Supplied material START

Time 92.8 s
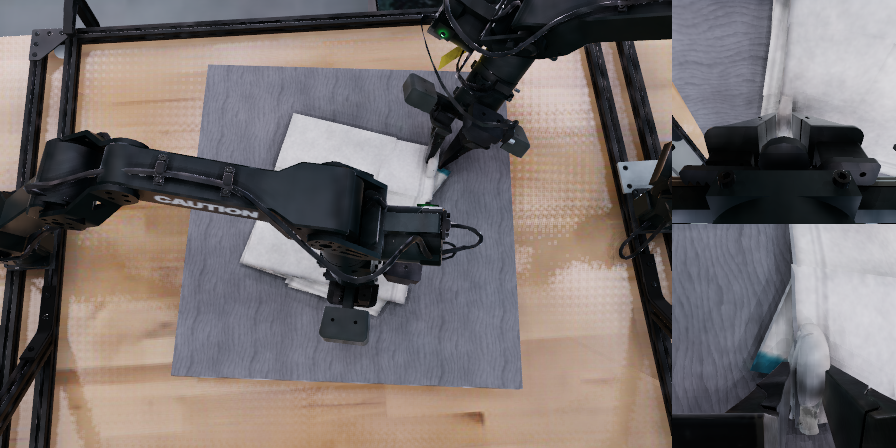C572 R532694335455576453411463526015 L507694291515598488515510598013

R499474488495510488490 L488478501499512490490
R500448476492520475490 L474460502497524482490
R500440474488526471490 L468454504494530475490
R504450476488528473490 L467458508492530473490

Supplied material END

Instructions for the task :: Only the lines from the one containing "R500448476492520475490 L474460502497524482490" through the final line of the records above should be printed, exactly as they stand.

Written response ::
R500448476492520475490 L474460502497524482490
R500440474488526471490 L468454504494530475490
R504450476488528473490 L467458508492530473490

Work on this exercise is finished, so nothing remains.